We designed three trigger sequences that can complement each other and pair to form an new open sequence, as well as a switch sequence that can be combined with the open part of trigger sequence (Figure 1). Under normal circumstances, the switch sequence, due to its high proportion of palindromic sequences, forms a spiral ring that prevents downstream gene transcription (Figure 2); The trigger open sequence can bind to the switch and open the spiral ring, thereby promoting transcription (Figure 2). Through this structure, we can ensure that anti-tumor proteins can be synthesized only when the three trigger sequences are simultaneously expressed, that is, they can meet all three tumor microenvironment conditions simultaneously.

Subsequently, we identified low oxygen, low pH, and high lactate tumor microenvironment conditions as control factors and selected corresponding promoters (lactate (pLldR), pH (pCadc), and hydrogen (pPepT)), which were constructed at the front end of three trigger sequences as gate system control elements. At the same time, the target protein iRGD was constructed after the switch sequence as an expression element in the gate circuit system. (Figure 3).
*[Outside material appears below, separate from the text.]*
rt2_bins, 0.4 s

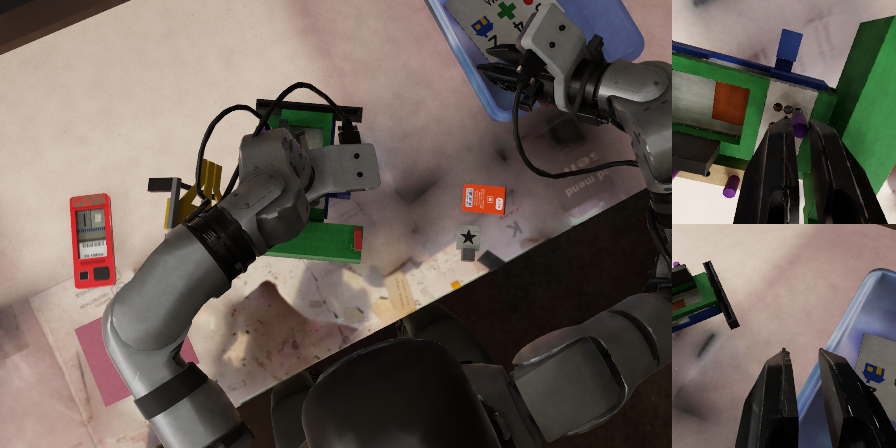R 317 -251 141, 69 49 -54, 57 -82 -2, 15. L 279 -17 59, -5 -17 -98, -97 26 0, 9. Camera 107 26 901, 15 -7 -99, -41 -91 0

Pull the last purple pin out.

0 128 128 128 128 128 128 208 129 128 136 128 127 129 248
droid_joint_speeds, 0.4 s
We connected the LUC reporter gene downstream of three promoters to verify their expression ability. We transformed the constructed expression vector into DH5 α Strain used to amplify LUC reporter genes. Subsequently, we conducted a luciferase reporter experiment to characterize the effects of the three promoters in vitro. Figure 4 shows the normalized fluorescence intensity under lactate, pH and hypoxia induction. According to Figure 4A, we can clearly see that with the continuous increase of pH value from 5.6 to 7.6, the fluorescence intensity shows a state of first increasing and then decreasing, and reaches its peak (145.5) at pH around 6.5. The pH range of this peak is very similar to the pH value of the malignant tumor microenvironment (6.5-6.9). Meanwhile, in Figure 4B, it can be seen that the concentration of lactic acid is almost proportional to the fluorescence intensity. Even, the fluorescence intensity at a concentration of 10mM of lactic acid is about a thousand times higher than that at a concentration of 0mM. Finally, for the hypoxic experiment, we established two groups, as shown in Figure 4C. One group represents the oxygen concentration in the normal environment (21%), and the other group represents the simulated oxygen concentration in the tumor microenvironment (approximately 1.3%). The results showed that in an hypoxic environment, the fluorescence intensity was 193.5, which is about twice that of a normal environment (79.5). All the above results indicate that the three promoters have the ability to correspond to the tumor microenvironment and initiate expression programs.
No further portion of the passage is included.